Parvin Fahimi, an activist with the group Mothers for Peace, was the woman in question and believed her son was being detained by the authorities. However when shown the pictures by a revolutionary court she recognized her son, 19 year old Sohrab Aarabi, and subsequently learned that he was shot and fatally wounded on June 15 whilst attending a protest in Tehran. It had taken nearly a month for her to finally establish that she would never see her son alive again. An English translation of a moving letter Ms Fahimi has written about her search for her son can be read on The International Campaign for Human Rights in Iran website.
It is claimed that the authorities in Iran have used various methods to suppress the details of the actual numbers killed during the unrest in the country. Apparently they have sometimes coerced families into signing documents acknowledging that their loved ones died in an accident or by natural causes. On other occasions they have been forced to state that their deceased family member served with the Basij militia. The Basij are the volunteer militia who were active during the protests in Iran, assisting the authorities, including the Iranian Revolutionary Guards to whom they report, to disperse the crowds that had assembled.
One of the organizations active in highlighting the cover-up of which the authorities are accused is the Islamic Participation Front. The Front is a long established reformist party whose former Secretary-General is the brother of former Iranian President, Mohammad Khatami. Mr Khatami is actually a member of another political grouping within Iran but was a publicly declared supporter of Mir-Hossein Mousavi, the main reformist candidate, during the June election.

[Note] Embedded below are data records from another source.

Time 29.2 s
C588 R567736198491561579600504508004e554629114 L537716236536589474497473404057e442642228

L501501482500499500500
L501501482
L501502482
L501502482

In further news of the situation in Iran, The Guardian has spoken of concerns of a tense atmosphere tomorrow during Friday prayers at Tehran University. Mir-Hossein Mousavi will be present at the prayers when he will hear Hashemi Rafsanjani, another former President of Iran who supported Mr Mousavi's candidacy for the position, address the assembled crowd. Supporters of present incumbent Mahmoud Ahmadinejad have already indicated that they will cause disruption to the prayers.
Iran may not have disappeared from the front pages of the world's newspapers entirely, the controversy regarding its nuclear program will probably ensure that does not happen, but there has been something of a lull in news of any public campaign by those who challenge the legitimacy of President Ahmadinejad.